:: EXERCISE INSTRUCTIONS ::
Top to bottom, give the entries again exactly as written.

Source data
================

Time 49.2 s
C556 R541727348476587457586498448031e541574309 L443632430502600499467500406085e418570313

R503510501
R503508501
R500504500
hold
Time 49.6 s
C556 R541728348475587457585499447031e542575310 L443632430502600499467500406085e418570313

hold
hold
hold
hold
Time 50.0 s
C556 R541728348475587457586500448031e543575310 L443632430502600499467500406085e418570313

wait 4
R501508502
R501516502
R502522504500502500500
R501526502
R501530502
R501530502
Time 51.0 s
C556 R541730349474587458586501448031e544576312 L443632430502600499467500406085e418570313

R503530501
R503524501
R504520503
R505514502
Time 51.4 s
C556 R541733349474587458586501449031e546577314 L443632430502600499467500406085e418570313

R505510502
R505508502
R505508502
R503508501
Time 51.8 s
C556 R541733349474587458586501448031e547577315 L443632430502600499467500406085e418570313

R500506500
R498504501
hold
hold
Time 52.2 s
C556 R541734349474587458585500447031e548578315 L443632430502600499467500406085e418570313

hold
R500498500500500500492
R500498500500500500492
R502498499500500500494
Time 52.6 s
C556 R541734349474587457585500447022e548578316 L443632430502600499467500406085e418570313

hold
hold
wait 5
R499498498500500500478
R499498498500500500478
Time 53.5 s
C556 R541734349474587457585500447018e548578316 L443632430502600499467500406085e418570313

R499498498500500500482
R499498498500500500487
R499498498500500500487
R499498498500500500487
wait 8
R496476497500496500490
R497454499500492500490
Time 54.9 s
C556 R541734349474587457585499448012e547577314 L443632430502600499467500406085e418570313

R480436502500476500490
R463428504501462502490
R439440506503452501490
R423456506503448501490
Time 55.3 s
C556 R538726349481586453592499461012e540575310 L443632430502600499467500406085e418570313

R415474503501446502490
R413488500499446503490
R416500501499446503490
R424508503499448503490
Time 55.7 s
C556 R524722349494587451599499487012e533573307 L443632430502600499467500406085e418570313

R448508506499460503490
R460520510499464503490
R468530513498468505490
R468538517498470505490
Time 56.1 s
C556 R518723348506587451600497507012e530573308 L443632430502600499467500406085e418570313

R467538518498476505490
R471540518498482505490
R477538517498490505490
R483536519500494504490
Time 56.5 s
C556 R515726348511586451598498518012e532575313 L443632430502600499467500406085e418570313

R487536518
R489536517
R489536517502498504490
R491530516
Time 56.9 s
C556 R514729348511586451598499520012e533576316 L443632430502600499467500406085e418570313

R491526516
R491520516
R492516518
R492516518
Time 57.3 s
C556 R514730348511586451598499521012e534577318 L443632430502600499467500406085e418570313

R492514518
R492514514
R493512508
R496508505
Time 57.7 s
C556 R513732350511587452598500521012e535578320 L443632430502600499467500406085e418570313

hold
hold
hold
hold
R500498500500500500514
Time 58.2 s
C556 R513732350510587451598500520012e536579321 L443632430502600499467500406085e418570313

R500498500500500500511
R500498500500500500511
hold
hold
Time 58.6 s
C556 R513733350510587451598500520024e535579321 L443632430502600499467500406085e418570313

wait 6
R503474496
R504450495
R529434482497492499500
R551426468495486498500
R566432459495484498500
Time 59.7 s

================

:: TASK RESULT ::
Time 49.2 s
C556 R541727348476587457586498448031e541574309 L443632430502600499467500406085e418570313

R503510501
R503508501
R500504500
hold
Time 49.6 s
C556 R541728348475587457585499447031e542575310 L443632430502600499467500406085e418570313

hold
hold
hold
hold
Time 50.0 s
C556 R541728348475587457586500448031e543575310 L443632430502600499467500406085e418570313

wait 4
R501508502
R501516502
R502522504500502500500
R501526502
R501530502
R501530502
Time 51.0 s
C556 R541730349474587458586501448031e544576312 L443632430502600499467500406085e418570313

R503530501
R503524501
R504520503
R505514502
Time 51.4 s
C556 R541733349474587458586501449031e546577314 L443632430502600499467500406085e418570313

R505510502
R505508502
R505508502
R503508501
Time 51.8 s
C556 R541733349474587458586501448031e547577315 L443632430502600499467500406085e418570313

R500506500
R498504501
hold
hold
Time 52.2 s
C556 R541734349474587458585500447031e548578315 L443632430502600499467500406085e418570313

hold
R500498500500500500492
R500498500500500500492
R502498499500500500494
Time 52.6 s
C556 R541734349474587457585500447022e548578316 L443632430502600499467500406085e418570313

hold
hold
wait 5
R499498498500500500478
R499498498500500500478
Time 53.5 s
C556 R541734349474587457585500447018e548578316 L443632430502600499467500406085e418570313

R499498498500500500482
R499498498500500500487
R499498498500500500487
R499498498500500500487
wait 8
R496476497500496500490
R497454499500492500490
Time 54.9 s
C556 R541734349474587457585499448012e547577314 L443632430502600499467500406085e418570313

R480436502500476500490
R463428504501462502490
R439440506503452501490
R423456506503448501490
Time 55.3 s
C556 R538726349481586453592499461012e540575310 L443632430502600499467500406085e418570313

R415474503501446502490
R413488500499446503490
R416500501499446503490
R424508503499448503490
Time 55.7 s
C556 R524722349494587451599499487012e533573307 L443632430502600499467500406085e418570313

R448508506499460503490
R460520510499464503490
R468530513498468505490
R468538517498470505490
Time 56.1 s
C556 R518723348506587451600497507012e530573308 L443632430502600499467500406085e418570313

R467538518498476505490
R471540518498482505490
R477538517498490505490
R483536519500494504490
Time 56.5 s
C556 R515726348511586451598498518012e532575313 L443632430502600499467500406085e418570313

R487536518
R489536517
R489536517502498504490
R491530516
Time 56.9 s
C556 R514729348511586451598499520012e533576316 L443632430502600499467500406085e418570313

R491526516
R491520516
R492516518
R492516518
Time 57.3 s
C556 R514730348511586451598499521012e534577318 L443632430502600499467500406085e418570313

R492514518
R492514514
R493512508
R496508505
Time 57.7 s
C556 R513732350511587452598500521012e535578320 L443632430502600499467500406085e418570313

hold
hold
hold
hold
R500498500500500500514
Time 58.2 s
C556 R513732350510587451598500520012e536579321 L443632430502600499467500406085e418570313

R500498500500500500511
R500498500500500500511
hold
hold
Time 58.6 s
C556 R513733350510587451598500520024e535579321 L443632430502600499467500406085e418570313

wait 6
R503474496
R504450495
R529434482497492499500
R551426468495486498500
R566432459495484498500
Time 59.7 s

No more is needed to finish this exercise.